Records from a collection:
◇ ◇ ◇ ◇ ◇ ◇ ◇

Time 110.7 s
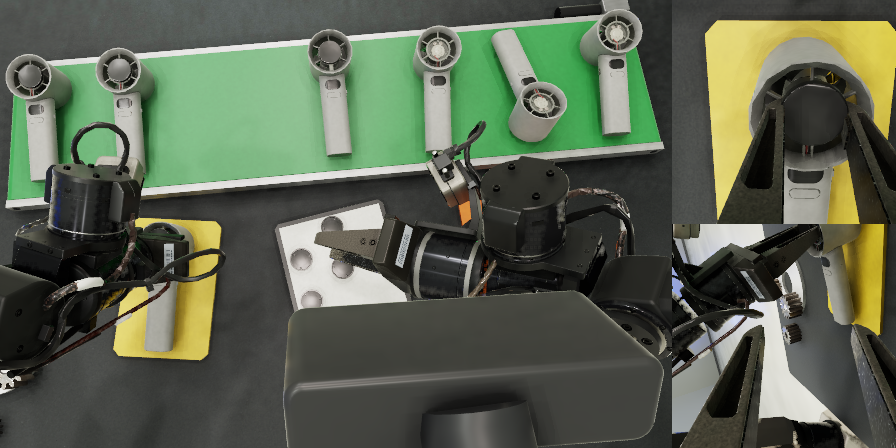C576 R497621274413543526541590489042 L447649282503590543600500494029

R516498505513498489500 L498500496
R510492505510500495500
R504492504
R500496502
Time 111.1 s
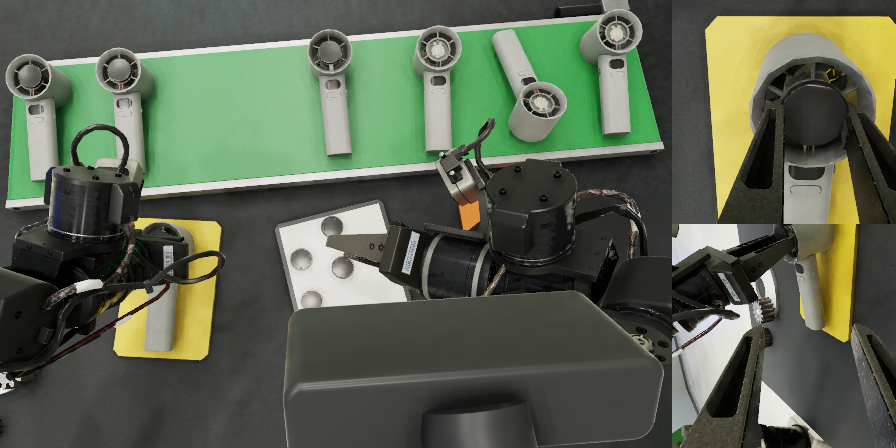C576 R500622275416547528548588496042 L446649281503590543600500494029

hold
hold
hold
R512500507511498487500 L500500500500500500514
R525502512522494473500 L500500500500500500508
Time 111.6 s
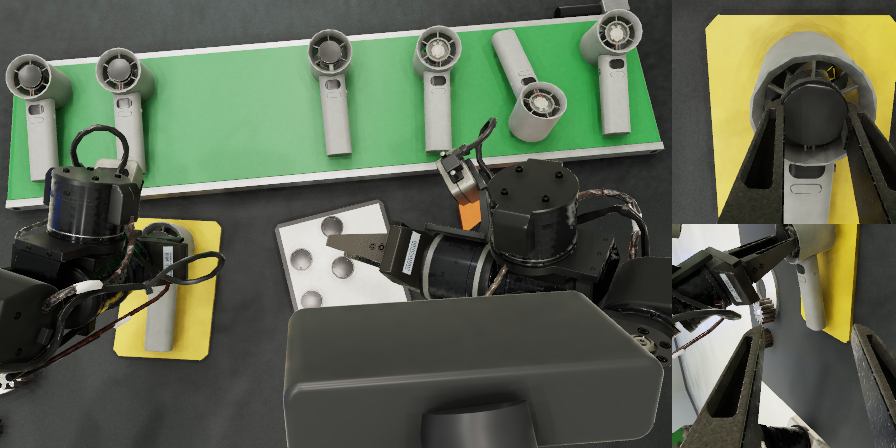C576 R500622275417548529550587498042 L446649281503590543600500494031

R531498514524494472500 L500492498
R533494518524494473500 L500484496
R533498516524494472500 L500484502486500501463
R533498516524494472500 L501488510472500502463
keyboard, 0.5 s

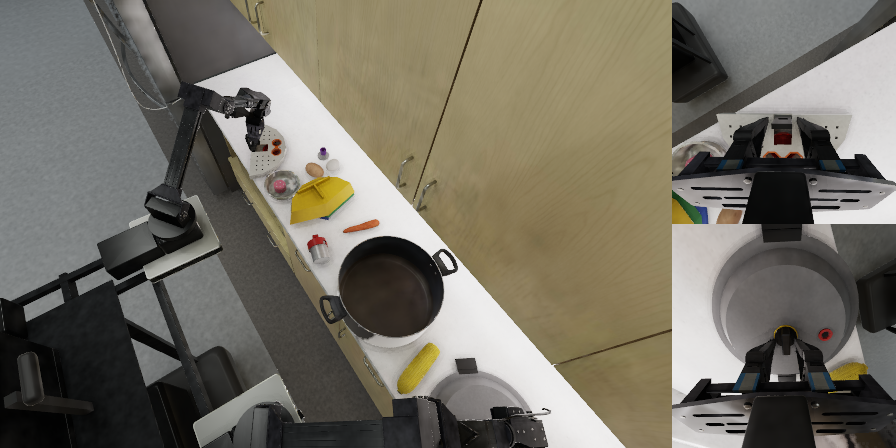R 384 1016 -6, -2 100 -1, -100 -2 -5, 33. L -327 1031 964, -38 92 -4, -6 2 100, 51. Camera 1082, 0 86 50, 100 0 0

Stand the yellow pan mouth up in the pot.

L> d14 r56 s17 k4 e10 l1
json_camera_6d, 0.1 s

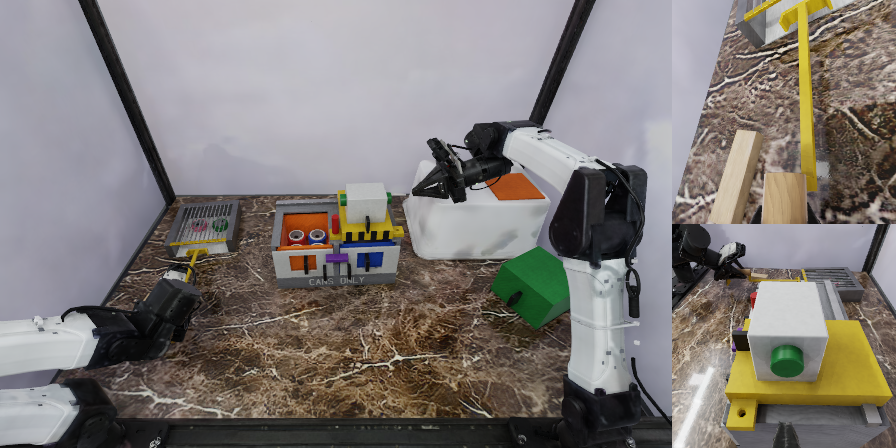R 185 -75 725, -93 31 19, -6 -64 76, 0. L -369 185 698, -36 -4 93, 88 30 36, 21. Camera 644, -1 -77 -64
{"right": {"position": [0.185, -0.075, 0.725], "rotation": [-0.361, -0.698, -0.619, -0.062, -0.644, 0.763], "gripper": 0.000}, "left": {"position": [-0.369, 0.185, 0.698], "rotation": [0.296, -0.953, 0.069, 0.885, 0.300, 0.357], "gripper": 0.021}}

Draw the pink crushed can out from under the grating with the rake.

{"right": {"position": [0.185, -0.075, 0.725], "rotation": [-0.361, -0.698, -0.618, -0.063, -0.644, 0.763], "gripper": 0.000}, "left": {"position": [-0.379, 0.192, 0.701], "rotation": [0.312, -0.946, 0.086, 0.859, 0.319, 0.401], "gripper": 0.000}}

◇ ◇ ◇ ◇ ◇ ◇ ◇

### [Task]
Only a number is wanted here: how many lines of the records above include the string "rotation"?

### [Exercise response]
2